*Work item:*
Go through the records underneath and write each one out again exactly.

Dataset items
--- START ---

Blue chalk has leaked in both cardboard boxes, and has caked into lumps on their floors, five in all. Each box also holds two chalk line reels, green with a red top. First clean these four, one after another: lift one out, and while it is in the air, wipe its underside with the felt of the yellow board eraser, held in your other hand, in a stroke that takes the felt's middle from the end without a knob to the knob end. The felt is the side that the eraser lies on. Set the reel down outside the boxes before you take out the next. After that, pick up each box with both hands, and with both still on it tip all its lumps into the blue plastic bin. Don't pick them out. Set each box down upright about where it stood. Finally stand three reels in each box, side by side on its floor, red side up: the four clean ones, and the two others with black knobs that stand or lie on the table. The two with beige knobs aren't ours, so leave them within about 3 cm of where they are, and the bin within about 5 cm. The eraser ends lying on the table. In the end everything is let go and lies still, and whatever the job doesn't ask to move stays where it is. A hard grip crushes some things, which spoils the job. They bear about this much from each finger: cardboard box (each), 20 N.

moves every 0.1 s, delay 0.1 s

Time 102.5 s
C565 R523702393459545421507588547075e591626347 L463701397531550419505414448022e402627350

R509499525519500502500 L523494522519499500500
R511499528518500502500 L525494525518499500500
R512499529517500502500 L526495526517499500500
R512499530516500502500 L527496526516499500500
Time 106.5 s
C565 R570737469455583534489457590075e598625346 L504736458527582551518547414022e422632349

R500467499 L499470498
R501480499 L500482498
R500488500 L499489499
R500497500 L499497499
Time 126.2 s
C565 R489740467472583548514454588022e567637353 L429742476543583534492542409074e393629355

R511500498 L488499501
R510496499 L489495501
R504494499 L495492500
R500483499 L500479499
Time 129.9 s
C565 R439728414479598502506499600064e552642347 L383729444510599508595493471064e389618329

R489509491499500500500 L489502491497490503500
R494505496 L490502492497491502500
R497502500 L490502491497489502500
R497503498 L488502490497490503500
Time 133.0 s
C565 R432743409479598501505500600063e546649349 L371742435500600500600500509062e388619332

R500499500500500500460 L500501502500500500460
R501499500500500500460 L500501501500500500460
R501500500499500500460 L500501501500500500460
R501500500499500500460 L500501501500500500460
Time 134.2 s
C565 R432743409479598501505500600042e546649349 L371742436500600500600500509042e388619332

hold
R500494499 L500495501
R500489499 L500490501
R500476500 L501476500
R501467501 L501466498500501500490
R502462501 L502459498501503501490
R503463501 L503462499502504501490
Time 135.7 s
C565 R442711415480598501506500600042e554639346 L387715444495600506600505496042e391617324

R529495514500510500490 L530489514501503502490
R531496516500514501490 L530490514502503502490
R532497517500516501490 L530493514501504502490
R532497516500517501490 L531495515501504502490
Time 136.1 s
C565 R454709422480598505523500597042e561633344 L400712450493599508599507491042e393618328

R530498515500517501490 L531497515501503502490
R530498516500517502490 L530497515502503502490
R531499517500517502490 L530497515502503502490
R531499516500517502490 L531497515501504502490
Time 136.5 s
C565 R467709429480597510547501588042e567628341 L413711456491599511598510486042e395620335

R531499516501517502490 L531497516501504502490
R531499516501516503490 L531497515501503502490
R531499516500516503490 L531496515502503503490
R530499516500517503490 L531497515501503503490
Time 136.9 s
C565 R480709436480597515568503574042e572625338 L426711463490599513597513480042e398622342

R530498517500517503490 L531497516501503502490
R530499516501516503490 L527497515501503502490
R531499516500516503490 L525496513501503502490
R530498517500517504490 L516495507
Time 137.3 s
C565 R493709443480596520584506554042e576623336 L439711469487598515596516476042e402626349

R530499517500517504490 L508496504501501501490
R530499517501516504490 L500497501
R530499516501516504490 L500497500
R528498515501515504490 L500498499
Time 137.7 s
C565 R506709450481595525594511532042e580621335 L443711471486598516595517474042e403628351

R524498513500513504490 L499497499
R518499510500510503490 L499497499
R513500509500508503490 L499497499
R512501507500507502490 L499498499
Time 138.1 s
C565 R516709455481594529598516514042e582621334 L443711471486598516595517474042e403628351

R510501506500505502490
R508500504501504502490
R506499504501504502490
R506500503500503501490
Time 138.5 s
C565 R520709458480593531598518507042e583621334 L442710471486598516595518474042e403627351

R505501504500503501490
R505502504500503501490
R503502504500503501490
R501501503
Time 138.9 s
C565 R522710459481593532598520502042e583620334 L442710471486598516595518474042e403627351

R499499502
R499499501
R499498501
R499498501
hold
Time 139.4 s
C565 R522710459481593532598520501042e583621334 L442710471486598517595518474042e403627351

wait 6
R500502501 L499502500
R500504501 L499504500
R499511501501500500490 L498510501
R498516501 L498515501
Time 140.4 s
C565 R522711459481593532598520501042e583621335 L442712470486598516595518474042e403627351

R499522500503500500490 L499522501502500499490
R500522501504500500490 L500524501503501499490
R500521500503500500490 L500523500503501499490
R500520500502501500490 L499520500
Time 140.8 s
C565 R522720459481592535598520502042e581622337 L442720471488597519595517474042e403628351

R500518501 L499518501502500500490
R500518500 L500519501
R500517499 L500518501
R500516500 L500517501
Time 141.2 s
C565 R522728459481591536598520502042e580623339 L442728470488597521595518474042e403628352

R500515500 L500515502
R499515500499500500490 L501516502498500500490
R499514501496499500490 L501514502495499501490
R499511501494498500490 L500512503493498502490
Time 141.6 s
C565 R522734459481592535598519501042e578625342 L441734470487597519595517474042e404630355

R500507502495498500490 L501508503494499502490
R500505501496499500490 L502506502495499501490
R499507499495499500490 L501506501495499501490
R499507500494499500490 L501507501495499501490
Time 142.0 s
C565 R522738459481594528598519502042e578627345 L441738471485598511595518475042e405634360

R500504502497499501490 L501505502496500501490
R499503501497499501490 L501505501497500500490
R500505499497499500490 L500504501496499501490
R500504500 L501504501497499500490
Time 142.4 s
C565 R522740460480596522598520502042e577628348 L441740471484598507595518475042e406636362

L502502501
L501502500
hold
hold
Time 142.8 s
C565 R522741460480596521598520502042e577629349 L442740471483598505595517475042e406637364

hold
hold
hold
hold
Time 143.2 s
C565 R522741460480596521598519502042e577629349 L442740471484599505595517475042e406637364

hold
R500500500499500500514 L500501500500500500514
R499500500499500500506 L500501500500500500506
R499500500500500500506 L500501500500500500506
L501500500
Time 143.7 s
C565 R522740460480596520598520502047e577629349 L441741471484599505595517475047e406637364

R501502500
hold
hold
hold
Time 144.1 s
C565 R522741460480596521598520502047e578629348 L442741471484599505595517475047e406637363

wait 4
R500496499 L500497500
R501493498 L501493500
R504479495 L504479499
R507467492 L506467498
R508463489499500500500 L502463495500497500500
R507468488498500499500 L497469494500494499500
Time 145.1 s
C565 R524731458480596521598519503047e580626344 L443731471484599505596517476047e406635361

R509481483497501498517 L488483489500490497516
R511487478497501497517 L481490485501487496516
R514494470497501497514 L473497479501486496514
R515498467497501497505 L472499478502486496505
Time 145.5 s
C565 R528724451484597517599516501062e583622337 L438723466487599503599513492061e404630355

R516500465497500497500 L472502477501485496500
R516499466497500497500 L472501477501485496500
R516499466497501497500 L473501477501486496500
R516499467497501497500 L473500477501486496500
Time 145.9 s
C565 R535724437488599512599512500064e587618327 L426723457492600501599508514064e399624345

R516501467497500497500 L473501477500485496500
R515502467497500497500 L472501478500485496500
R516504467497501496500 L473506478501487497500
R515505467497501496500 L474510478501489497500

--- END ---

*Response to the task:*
Blue chalk has leaked in both cardboard boxes, and has caked into lumps on their floors, five in all. Each box also holds two chalk line reels, green with a red top. First clean these four, one after another: lift one out, and while it is in the air, wipe its underside with the felt of the yellow board eraser, held in your other hand, in a stroke that takes the felt's middle from the end without a knob to the knob end. The felt is the side that the eraser lies on. Set the reel down outside the boxes before you take out the next. After that, pick up each box with both hands, and with both still on it tip all its lumps into the blue plastic bin. Don't pick them out. Set each box down upright about where it stood. Finally stand three reels in each box, side by side on its floor, red side up: the four clean ones, and the two others with black knobs that stand or lie on the table. The two with beige knobs aren't ours, so leave them within about 3 cm of where they are, and the bin within about 5 cm. The eraser ends lying on the table. In the end everything is let go and lies still, and whatever the job doesn't ask to move stays where it is. A hard grip crushes some things, which spoils the job. They bear about this much from each finger: cardboard box (each), 20 N.

moves every 0.1 s, delay 0.1 s

Time 102.5 s
C565 R523702393459545421507588547075e591626347 L463701397531550419505414448022e402627350

R509499525519500502500 L523494522519499500500
R511499528518500502500 L525494525518499500500
R512499529517500502500 L526495526517499500500
R512499530516500502500 L527496526516499500500
Time 106.5 s
C565 R570737469455583534489457590075e598625346 L504736458527582551518547414022e422632349

R500467499 L499470498
R501480499 L500482498
R500488500 L499489499
R500497500 L499497499
Time 126.2 s
C565 R489740467472583548514454588022e567637353 L429742476543583534492542409074e393629355

R511500498 L488499501
R510496499 L489495501
R504494499 L495492500
R500483499 L500479499
Time 129.9 s
C565 R439728414479598502506499600064e552642347 L383729444510599508595493471064e389618329

R489509491499500500500 L489502491497490503500
R494505496 L490502492497491502500
R497502500 L490502491497489502500
R497503498 L488502490497490503500
Time 133.0 s
C565 R432743409479598501505500600063e546649349 L371742435500600500600500509062e388619332

R500499500500500500460 L500501502500500500460
R501499500500500500460 L500501501500500500460
R501500500499500500460 L500501501500500500460
R501500500499500500460 L500501501500500500460
Time 134.2 s
C565 R432743409479598501505500600042e546649349 L371742436500600500600500509042e388619332

hold
R500494499 L500495501
R500489499 L500490501
R500476500 L501476500
R501467501 L501466498500501500490
R502462501 L502459498501503501490
R503463501 L503462499502504501490
Time 135.7 s
C565 R442711415480598501506500600042e554639346 L387715444495600506600505496042e391617324

R529495514500510500490 L530489514501503502490
R531496516500514501490 L530490514502503502490
R532497517500516501490 L530493514501504502490
R532497516500517501490 L531495515501504502490
Time 136.1 s
C565 R454709422480598505523500597042e561633344 L400712450493599508599507491042e393618328

R530498515500517501490 L531497515501503502490
R530498516500517502490 L530497515502503502490
R531499517500517502490 L530497515502503502490
R531499516500517502490 L531497515501504502490
Time 136.5 s
C565 R467709429480597510547501588042e567628341 L413711456491599511598510486042e395620335

R531499516501517502490 L531497516501504502490
R531499516501516503490 L531497515501503502490
R531499516500516503490 L531496515502503503490
R530499516500517503490 L531497515501503503490
Time 136.9 s
C565 R480709436480597515568503574042e572625338 L426711463490599513597513480042e398622342

R530498517500517503490 L531497516501503502490
R530499516501516503490 L527497515501503502490
R531499516500516503490 L525496513501503502490
R530498517500517504490 L516495507
Time 137.3 s
C565 R493709443480596520584506554042e576623336 L439711469487598515596516476042e402626349

R530499517500517504490 L508496504501501501490
R530499517501516504490 L500497501
R530499516501516504490 L500497500
R528498515501515504490 L500498499
Time 137.7 s
C565 R506709450481595525594511532042e580621335 L443711471486598516595517474042e403628351

R524498513500513504490 L499497499
R518499510500510503490 L499497499
R513500509500508503490 L499497499
R512501507500507502490 L499498499
Time 138.1 s
C565 R516709455481594529598516514042e582621334 L443711471486598516595517474042e403628351

R510501506500505502490
R508500504501504502490
R506499504501504502490
R506500503500503501490
Time 138.5 s
C565 R520709458480593531598518507042e583621334 L442710471486598516595518474042e403627351

R505501504500503501490
R505502504500503501490
R503502504500503501490
R501501503
Time 138.9 s
C565 R522710459481593532598520502042e583620334 L442710471486598516595518474042e403627351

R499499502
R499499501
R499498501
R499498501
hold
Time 139.4 s
C565 R522710459481593532598520501042e583621334 L442710471486598517595518474042e403627351

wait 6
R500502501 L499502500
R500504501 L499504500
R499511501501500500490 L498510501
R498516501 L498515501
Time 140.4 s
C565 R522711459481593532598520501042e583621335 L442712470486598516595518474042e403627351

R499522500503500500490 L499522501502500499490
R500522501504500500490 L500524501503501499490
R500521500503500500490 L500523500503501499490
R500520500502501500490 L499520500
Time 140.8 s
C565 R522720459481592535598520502042e581622337 L442720471488597519595517474042e403628351

R500518501 L499518501502500500490
R500518500 L500519501
R500517499 L500518501
R500516500 L500517501
Time 141.2 s
C565 R522728459481591536598520502042e580623339 L442728470488597521595518474042e403628352

R500515500 L500515502
R499515500499500500490 L501516502498500500490
R499514501496499500490 L501514502495499501490
R499511501494498500490 L500512503493498502490
Time 141.6 s
C565 R522734459481592535598519501042e578625342 L441734470487597519595517474042e404630355

R500507502495498500490 L501508503494499502490
R500505501496499500490 L502506502495499501490
R499507499495499500490 L501506501495499501490
R499507500494499500490 L501507501495499501490
Time 142.0 s
C565 R522738459481594528598519502042e578627345 L441738471485598511595518475042e405634360

R500504502497499501490 L501505502496500501490
R499503501497499501490 L501505501497500500490
R500505499497499500490 L500504501496499501490
R500504500 L501504501497499500490
Time 142.4 s
C565 R522740460480596522598520502042e577628348 L441740471484598507595518475042e406636362

L502502501
L501502500
hold
hold
Time 142.8 s
C565 R522741460480596521598520502042e577629349 L442740471483598505595517475042e406637364

hold
hold
hold
hold
Time 143.2 s
C565 R522741460480596521598519502042e577629349 L442740471484599505595517475042e406637364

hold
R500500500499500500514 L500501500500500500514
R499500500499500500506 L500501500500500500506
R499500500500500500506 L500501500500500500506
L501500500
Time 143.7 s
C565 R522740460480596520598520502047e577629349 L441741471484599505595517475047e406637364

R501502500
hold
hold
hold
Time 144.1 s
C565 R522741460480596521598520502047e578629348 L442741471484599505595517475047e406637363

wait 4
R500496499 L500497500
R501493498 L501493500
R504479495 L504479499
R507467492 L506467498
R508463489499500500500 L502463495500497500500
R507468488498500499500 L497469494500494499500
Time 145.1 s
C565 R524731458480596521598519503047e580626344 L443731471484599505596517476047e406635361

R509481483497501498517 L488483489500490497516
R511487478497501497517 L481490485501487496516
R514494470497501497514 L473497479501486496514
R515498467497501497505 L472499478502486496505
Time 145.5 s
C565 R528724451484597517599516501062e583622337 L438723466487599503599513492061e404630355

R516500465497500497500 L472502477501485496500
R516499466497500497500 L472501477501485496500
R516499466497501497500 L473501477501486496500
R516499467497501497500 L473500477501486496500
Time 145.9 s
C565 R535724437488599512599512500064e587618327 L426723457492600501599508514064e399624345

R516501467497500497500 L473501477500485496500
R515502467497500497500 L472501478500485496500
R516504467497501496500 L473506478501487497500
R515505467497501496500 L474510478501489497500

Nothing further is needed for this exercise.